Les informations sur la famine à Madaya, ville de 42.000 habitants située à 40 km de Damas, ont provoqué un tollé international qui a poussé le régime à autoriser l'accès.

Le ravitaillement de Madaya, Foua et Kafraya a été extrêmement complexe à organiser entre les différents acteurs syriens et internationaux concernés.

Ces derniers jours, les réseaux sociaux avaient diffusé des photos et vidéos montrant des enfants décharnés à Madaya. Le régime a affirmé qu'elles étaient truquées.

Selon l'Observatoire syrien des droits de l'Homme (OSDH), la situation était moins dramatique à Foua et Kafraya, car l'aviation du régime a pu y larguer de la nourriture.

La dernière fois que des convois humanitaires avaient pu atteindre ces villes remontait au 18 octobre, après un accord entre les belligérants.

Le président français François Hollande a appelé à "la mise en place de mesures humanitaires immédiates, en priorité dans les zones assiégées (...) en vue de construire les conditions d'un cessez-le-feu crédible".

Des pourparlers de paix sont censés s'ouvrir le 25 janvier à Genève entre le régime et l'opposition, avec pour objectif la mise en place d'une autorité de transition pour arrêter la guerre qui, depuis près de cinq ans, a fait plus de 260.000 morts et des millions de déplacés.

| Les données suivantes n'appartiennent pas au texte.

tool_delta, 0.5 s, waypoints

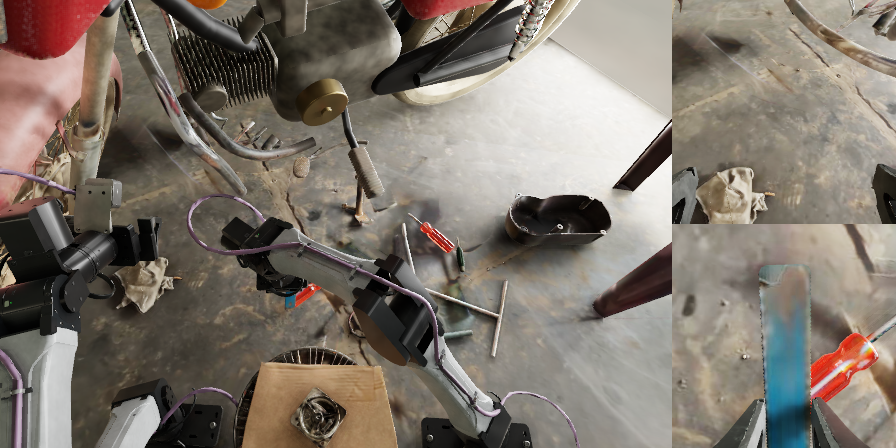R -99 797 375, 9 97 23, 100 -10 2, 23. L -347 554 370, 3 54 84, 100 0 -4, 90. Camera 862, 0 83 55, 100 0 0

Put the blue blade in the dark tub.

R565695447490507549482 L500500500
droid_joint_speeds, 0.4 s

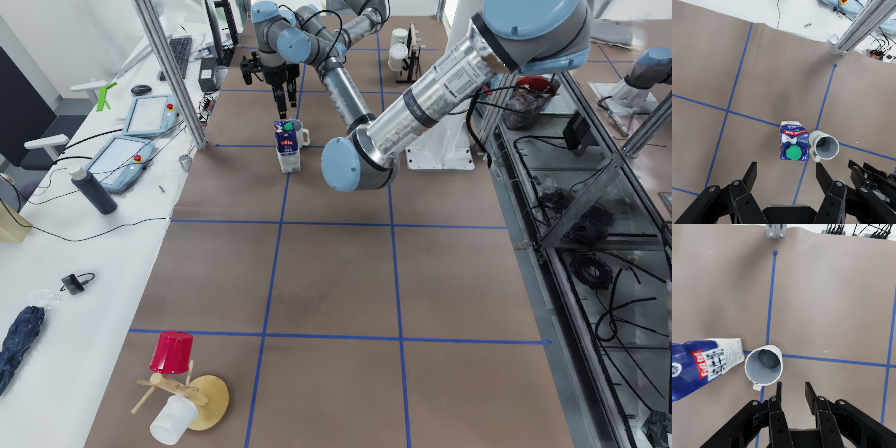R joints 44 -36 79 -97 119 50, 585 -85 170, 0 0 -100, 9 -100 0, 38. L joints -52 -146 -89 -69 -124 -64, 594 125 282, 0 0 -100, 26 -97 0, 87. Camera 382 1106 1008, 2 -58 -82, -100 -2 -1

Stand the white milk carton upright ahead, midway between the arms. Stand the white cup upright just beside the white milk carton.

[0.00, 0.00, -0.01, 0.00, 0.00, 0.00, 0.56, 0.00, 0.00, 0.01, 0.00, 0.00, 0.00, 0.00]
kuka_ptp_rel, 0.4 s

Mais le négociateur en chef de l'opposition syrienne, Riad Hijab, a averti que celle-ci n'engagera pas de négociations avec le régime tant que des "forces étrangères" bombarderont la Syrie.

La Russie, qui mène depuis fin septembre une intense campagne de frappes aériennes, a démenti lundi bombarder des civils.

Mais selon l'OSDH, au moins 14 écoliers et cinq adultes, dont une enseignante, ont été tués lundi dans un raid russe contre une école d'une localité rebelle dans la province septentrionale d'Alep.

Dans la région, de violents combats opposent les forces du régime appuyées par l'aviation russe et les rebelles, durant lesquels 23 membres des forces du régime et 18 rebelles ont été tués.